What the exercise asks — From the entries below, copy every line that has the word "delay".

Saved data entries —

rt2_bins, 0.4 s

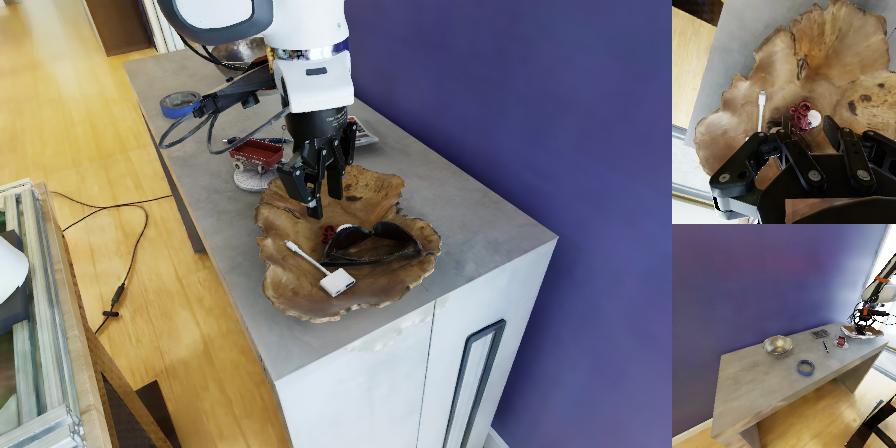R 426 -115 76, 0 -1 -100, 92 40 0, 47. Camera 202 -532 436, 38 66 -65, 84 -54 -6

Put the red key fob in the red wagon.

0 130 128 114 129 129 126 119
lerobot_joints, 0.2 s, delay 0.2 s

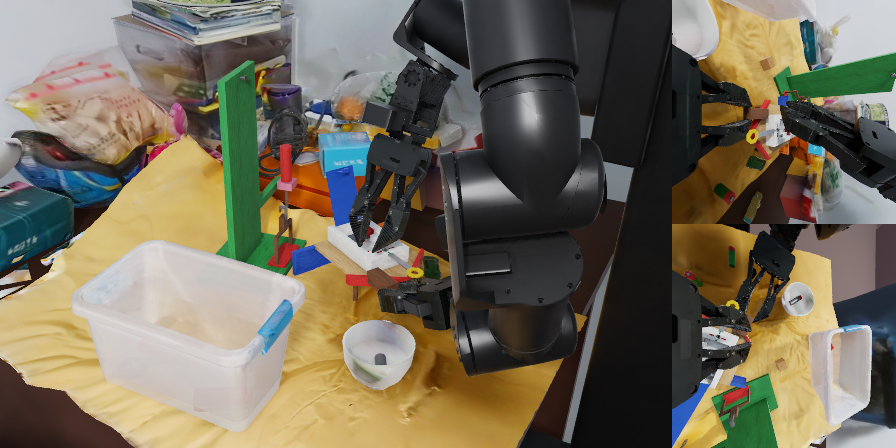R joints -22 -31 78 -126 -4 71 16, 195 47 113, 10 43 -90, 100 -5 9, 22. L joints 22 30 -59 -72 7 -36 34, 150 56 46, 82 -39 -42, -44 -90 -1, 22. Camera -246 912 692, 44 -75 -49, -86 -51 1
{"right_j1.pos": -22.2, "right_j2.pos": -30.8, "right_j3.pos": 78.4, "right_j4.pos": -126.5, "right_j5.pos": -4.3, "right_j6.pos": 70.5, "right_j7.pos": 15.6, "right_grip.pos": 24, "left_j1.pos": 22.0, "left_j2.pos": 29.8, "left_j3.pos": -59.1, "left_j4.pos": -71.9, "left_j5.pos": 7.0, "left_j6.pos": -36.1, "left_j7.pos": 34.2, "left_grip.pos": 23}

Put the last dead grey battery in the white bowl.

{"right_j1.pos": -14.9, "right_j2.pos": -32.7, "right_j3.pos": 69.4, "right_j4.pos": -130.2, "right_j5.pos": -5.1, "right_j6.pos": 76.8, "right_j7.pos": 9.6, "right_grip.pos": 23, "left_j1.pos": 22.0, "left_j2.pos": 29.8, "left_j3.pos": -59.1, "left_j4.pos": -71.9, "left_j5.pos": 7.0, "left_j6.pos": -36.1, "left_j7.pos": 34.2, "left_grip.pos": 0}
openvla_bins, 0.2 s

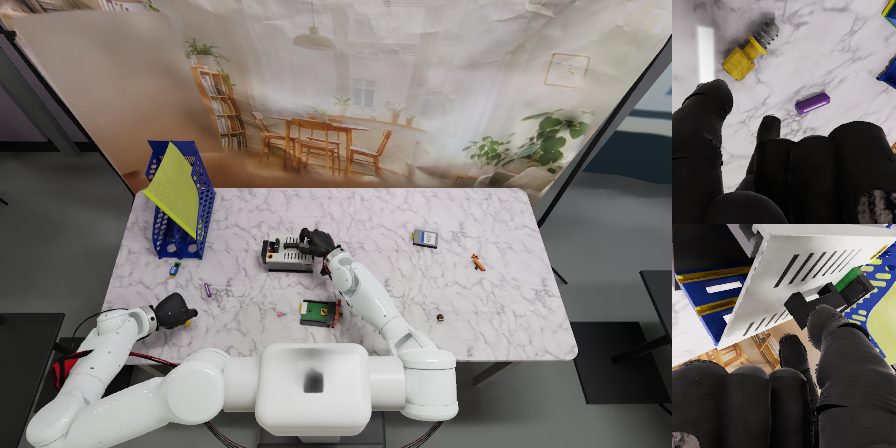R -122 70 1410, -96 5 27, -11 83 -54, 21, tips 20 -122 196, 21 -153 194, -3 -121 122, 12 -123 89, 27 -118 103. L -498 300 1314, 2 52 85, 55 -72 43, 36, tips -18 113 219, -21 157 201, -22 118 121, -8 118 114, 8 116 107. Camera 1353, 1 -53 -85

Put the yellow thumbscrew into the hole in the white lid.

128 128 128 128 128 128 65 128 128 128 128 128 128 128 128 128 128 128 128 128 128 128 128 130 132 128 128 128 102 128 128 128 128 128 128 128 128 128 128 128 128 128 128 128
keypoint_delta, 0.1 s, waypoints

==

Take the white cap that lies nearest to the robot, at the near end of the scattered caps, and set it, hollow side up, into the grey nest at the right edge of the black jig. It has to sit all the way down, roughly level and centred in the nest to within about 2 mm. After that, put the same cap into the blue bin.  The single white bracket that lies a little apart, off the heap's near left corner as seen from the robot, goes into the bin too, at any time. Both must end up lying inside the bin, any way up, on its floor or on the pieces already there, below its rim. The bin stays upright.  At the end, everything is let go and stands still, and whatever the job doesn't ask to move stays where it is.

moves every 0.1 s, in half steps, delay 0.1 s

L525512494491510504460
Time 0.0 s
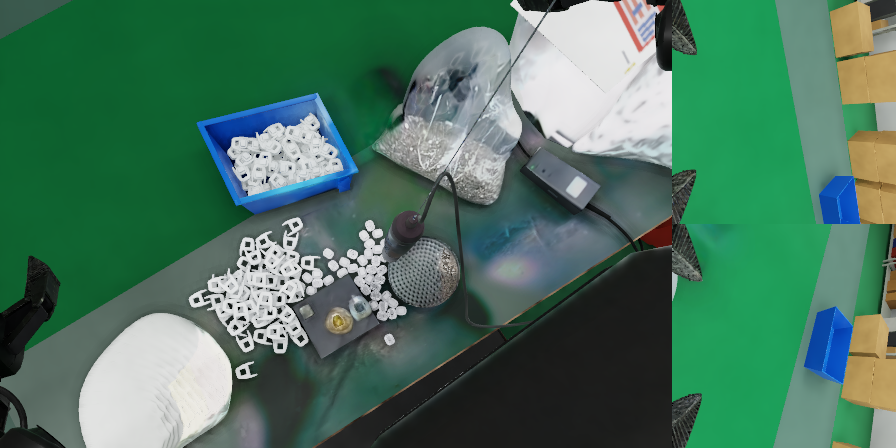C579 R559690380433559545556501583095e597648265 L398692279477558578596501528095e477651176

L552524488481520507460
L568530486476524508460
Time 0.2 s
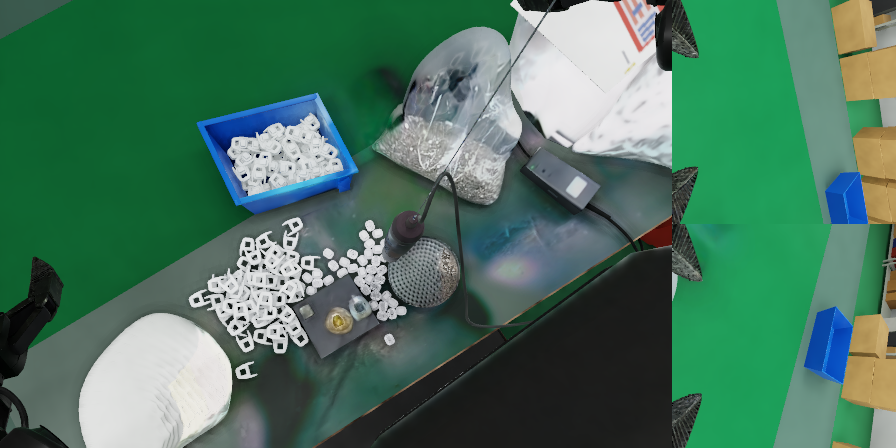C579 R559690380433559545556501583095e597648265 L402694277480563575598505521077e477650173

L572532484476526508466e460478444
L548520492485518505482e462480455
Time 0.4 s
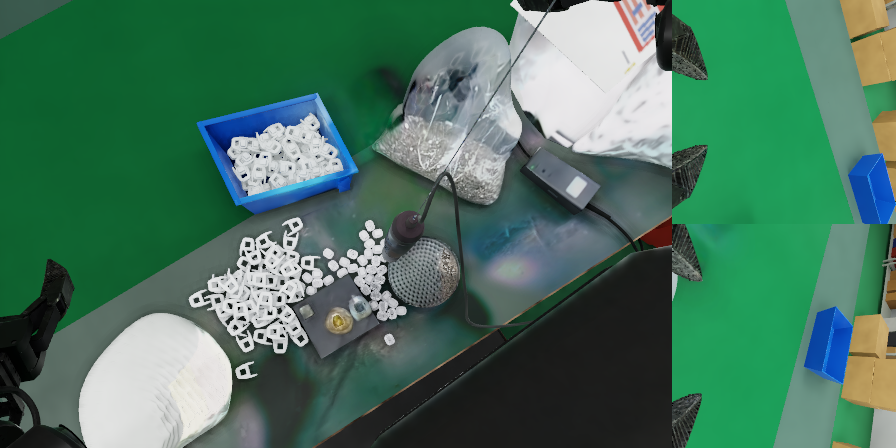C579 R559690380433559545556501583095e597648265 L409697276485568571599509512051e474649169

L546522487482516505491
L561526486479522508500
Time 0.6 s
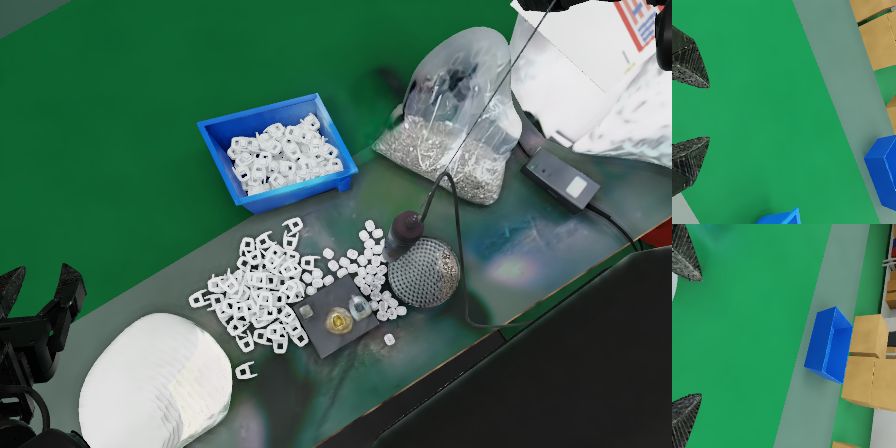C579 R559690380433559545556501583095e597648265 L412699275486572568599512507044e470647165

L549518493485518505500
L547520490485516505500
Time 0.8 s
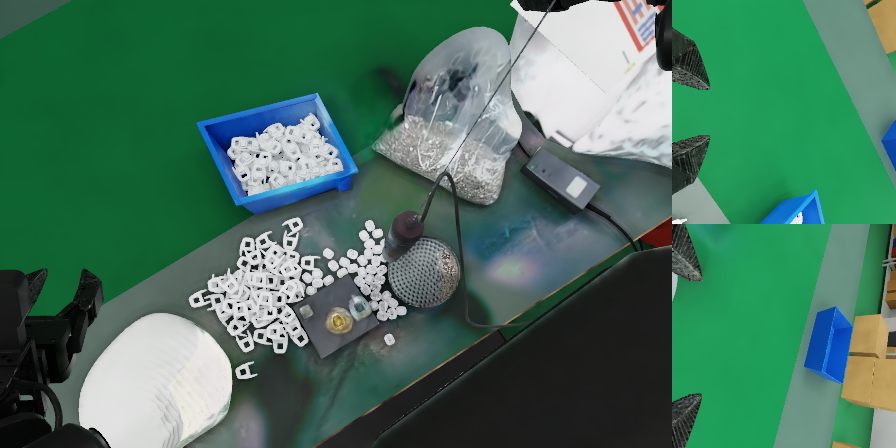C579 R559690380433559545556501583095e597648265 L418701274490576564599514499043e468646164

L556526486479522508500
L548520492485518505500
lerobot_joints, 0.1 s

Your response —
lerobot_joints, 0.2 s, delay 0.2 s
moves every 0.1 s, in half steps, delay 0.1 s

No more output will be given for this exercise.